Spellbinding magic realism

bk09 Life of Pi by Yann Martel won the Man Booker Prize in 2002. It became a literary blockbuster success which soared on to bestseller lists after it was published in the United States in 2002 and sold more than 185,000 copies in hardcover. In paperback it sold nearly two million copies. It won the Man Booker Prize, Britain's most prestigious literary award, in November of that year. Bizarre and astonishing storytelling. At times you don't know whether to put down the book in absolute disgust or to go on reading, hoping to be rewarded with something more plausible. One has to suspend disbelief to be able to complete reading the book. Surreal, phantasmagoric, an affront to your intelligence – yet spellbinding. A difficult book to review or to explain, even to describe – but an experience quite out of the ordinary, nevertheless. Macabre, zany, hilarious. Made me retch and almost throw up – a number of times. Life of Pi is an implausible story of a 16 year-old boy Molitor Piscine Patel, who is shipwrecked in the middle of the Pacific Ocean on his family's migratory trip out of Pondicherry, India, to Toronto, Canada. Pi's father runs the Pondicherry Zoo with its menagerie of typical zoo inmates – where Pi and his brother are having a quite typical and enjoyable upbringing. Financial misfortunes lead to the closing down of the Zoo when Pi's father decides to give away the animals to various zoos around the globe and to migrate with his wife and two sons to Toronto, Canada. The story is a wonderful rollercoaster ride that can only be born of the mind of a hallucinatory writer.

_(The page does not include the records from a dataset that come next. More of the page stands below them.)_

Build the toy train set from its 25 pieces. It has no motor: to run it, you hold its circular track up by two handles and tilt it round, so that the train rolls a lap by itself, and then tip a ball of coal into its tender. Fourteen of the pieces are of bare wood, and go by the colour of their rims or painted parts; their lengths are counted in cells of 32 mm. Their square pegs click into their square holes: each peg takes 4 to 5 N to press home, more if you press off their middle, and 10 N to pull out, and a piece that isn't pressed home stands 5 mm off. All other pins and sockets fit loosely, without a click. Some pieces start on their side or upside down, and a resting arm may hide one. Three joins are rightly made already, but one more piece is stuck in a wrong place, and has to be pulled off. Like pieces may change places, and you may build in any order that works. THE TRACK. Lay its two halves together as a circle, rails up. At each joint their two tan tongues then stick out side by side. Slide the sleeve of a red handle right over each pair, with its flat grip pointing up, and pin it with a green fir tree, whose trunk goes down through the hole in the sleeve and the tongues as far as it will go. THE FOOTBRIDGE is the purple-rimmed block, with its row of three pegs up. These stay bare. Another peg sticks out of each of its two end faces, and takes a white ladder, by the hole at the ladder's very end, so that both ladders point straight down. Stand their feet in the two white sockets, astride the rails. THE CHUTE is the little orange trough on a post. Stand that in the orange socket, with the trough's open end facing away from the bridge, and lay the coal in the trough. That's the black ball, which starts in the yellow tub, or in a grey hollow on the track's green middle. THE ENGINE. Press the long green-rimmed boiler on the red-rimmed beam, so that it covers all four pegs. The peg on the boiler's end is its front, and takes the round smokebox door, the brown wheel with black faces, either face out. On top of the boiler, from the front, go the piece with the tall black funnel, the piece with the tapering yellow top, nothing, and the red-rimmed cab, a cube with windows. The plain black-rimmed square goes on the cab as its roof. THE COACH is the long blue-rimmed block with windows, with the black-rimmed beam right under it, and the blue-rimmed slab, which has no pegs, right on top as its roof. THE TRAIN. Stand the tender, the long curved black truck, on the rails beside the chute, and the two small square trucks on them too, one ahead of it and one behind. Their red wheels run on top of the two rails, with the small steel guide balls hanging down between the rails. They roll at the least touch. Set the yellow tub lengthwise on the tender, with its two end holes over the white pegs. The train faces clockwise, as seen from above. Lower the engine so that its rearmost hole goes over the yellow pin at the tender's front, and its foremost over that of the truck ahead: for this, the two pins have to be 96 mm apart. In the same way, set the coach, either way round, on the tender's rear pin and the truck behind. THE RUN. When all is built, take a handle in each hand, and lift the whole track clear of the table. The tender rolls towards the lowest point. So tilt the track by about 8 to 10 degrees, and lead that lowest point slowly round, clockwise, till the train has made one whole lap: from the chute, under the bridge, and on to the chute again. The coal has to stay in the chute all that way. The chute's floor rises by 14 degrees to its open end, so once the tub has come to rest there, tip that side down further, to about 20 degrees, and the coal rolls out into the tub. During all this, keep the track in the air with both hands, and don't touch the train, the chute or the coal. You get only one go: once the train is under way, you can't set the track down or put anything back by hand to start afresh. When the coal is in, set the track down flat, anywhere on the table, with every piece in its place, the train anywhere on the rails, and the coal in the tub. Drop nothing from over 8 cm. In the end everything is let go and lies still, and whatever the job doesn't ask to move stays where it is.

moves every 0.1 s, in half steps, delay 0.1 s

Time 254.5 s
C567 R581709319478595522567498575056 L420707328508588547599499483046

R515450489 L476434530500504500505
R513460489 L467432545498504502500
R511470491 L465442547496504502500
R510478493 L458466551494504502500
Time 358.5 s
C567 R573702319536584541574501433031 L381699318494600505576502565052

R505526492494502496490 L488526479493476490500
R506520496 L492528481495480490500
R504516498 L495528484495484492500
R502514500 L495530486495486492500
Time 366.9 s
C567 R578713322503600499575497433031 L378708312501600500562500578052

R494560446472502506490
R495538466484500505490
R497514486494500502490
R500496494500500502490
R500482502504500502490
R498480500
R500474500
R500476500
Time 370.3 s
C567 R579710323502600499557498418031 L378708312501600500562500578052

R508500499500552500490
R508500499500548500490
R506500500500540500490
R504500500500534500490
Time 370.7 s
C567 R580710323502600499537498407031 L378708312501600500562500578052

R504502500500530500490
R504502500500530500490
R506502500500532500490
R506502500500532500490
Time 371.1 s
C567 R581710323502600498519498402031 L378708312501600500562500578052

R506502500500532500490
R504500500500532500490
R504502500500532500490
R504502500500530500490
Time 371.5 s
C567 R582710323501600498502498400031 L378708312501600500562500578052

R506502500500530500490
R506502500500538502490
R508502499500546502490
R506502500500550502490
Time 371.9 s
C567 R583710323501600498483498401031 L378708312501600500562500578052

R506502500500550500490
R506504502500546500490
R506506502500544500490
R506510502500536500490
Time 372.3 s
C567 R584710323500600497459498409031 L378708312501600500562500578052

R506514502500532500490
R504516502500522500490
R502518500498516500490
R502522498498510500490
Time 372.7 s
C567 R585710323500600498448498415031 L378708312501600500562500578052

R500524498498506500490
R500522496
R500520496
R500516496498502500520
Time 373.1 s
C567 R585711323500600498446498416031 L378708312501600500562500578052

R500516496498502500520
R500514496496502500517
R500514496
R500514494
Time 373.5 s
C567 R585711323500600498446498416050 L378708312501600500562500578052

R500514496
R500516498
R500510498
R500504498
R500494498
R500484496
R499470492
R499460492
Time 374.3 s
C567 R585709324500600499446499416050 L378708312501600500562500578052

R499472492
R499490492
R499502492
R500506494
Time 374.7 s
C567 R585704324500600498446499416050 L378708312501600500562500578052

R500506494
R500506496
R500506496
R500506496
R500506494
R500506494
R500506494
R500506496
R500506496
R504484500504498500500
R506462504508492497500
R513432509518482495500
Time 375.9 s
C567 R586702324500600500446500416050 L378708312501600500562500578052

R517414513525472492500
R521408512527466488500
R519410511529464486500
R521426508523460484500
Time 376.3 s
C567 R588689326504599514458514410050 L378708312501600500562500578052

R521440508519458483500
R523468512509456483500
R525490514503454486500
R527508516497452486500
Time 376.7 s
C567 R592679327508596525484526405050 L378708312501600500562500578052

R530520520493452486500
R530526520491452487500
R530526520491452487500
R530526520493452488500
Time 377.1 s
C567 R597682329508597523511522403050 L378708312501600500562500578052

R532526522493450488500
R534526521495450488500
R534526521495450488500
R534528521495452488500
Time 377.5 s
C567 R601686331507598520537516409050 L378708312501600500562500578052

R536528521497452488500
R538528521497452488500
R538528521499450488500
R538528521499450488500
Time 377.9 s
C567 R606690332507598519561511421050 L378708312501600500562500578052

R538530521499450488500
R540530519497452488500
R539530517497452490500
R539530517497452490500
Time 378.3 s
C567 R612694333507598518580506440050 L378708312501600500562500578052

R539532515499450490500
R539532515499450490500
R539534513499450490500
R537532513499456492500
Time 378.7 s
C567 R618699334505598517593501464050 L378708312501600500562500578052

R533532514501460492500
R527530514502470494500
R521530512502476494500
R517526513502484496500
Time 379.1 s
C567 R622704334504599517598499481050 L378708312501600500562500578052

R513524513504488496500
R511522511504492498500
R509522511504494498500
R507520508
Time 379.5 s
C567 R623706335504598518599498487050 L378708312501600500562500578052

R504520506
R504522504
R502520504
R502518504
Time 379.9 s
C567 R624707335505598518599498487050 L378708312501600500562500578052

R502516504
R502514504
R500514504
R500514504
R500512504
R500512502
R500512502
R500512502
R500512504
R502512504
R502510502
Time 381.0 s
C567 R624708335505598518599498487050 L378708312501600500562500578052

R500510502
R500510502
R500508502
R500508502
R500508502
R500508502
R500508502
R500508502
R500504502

Philosophical, poignant, comic, uproariously hilarious at times – it keeps the reader's attention riveted. Magic realism in the narration of the improbable, hypothetical and fantastic story keeps the reader spellbound. Seven years after publishing Life of Pi Yann Martel has sold a manuscript for his follow-up for around $3 million. Martel's third novel, as yet untitled, is to be published in the United States sometime next year. Like Life of Pi, the new book is an allegory — this time about the Holocaust — involving animals. It relates the story of an encounter between a famous writer and a taxidermist who is writing a play that features dialogue between a donkey and a monkey, both imprinted on a shirt. Hmmm. Now, does that sound interesting! Yawn.